Delfine jagen ihre Beute – hier ein Schwarm Sardinen – mithilfe von Echoortung. Sie haben dafür ein spezialisiertes Organ aus Fett- und Bindegewebe im Kopf, die Melone.
Delfine jagen ihre Beute – hier ein Schwarm Sardinen – mithilfe von Echoortung. Sie haben dafür ein spezialisiertes Organ aus Fett- und Bindegewebe im Kopf, die Melone.
Getty Images

Die Lärmbelästigung unter Wasser durch Sonar kann darüber hinaus auch Fischpopulationen stören und dazu führen, dass sie weit wegwandern, sagte Goldin weiter. Dadurch würde das lokale Ökosystem ebenso empfindlich gestört wie durch den plötzlichen Tod von Tausenden Delfinen, die an der Spitze der Nahrungskette innerhalb des Schwarzen Meeres stehen.

«Akustisches Trauma ist eine der Möglichkeiten, die mir in den Sinn kommen», sagt Bayram Öztürk, Vorsitzender von Tudav, der Turkish Marine Research Foundation, der britischen Tageszeitung «The Guardian». Er betonte jedoch, dass es wichtig sei, vorsichtig zu bleiben. «Wir haben keinen Beweis dafür, was Niederfrequenz-Sonar im Schwarzen Meer verursachen könnte, weil wir noch nie so viele Schiffe und so viel Lärm über einen so langen Zeitraum gesehen haben – und die Wissenschaft verlangt immer Beweise.»

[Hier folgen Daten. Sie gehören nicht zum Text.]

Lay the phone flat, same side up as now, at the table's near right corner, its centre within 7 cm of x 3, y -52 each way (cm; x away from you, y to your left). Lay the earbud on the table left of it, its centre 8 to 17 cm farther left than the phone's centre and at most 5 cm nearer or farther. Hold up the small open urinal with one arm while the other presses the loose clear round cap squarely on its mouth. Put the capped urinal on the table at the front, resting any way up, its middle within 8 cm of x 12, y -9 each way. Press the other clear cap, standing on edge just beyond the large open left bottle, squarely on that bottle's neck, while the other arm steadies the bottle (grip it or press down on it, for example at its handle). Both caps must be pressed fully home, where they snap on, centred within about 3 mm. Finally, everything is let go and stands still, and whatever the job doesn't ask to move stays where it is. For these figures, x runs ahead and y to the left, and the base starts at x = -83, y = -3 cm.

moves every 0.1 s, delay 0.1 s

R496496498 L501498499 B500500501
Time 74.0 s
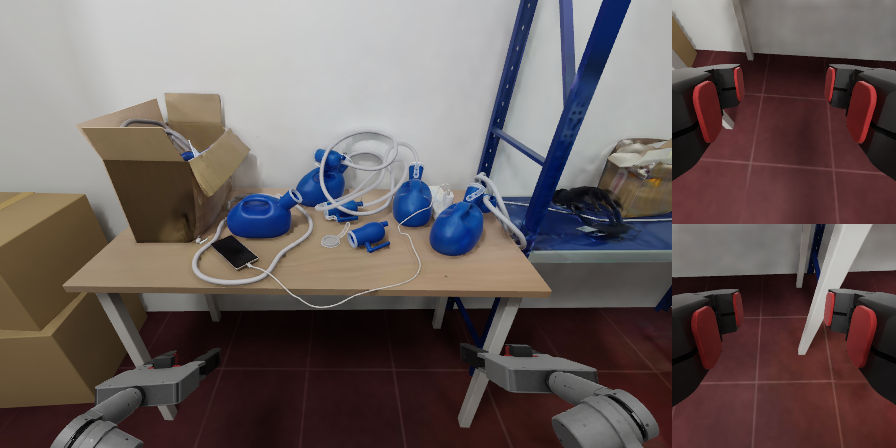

Dauerhafte Schädigung der Ökosysteme befürchtet

Etwa 20 russische Marineschiffe sind vor der ukrainischen Küste im Einsatz, dazu gibt es laufend militärische Aktivitäten. Die Wissenschaftler befürchten, dass die Kriegsaktivitäten dauerhafte Auswirkungen auf die Ökosysteme in der Region haben könnten. Das Schwarze Meer ist bereits sehr anfällig durch Schwerindustrie und Landwirtschaft im Norden, Überfischung im Süden und wenig Sauerstoffgehalt in seinen Gewässern.

Eine vollständige Untersuchung der Ursachen und des Ausmasses auf die maritime Artenvielfalt kann jedoch Monate oder gar Jahre dauern, da ein Grossteil der Küste wegen des Krieges für Forscher unzugänglich ist.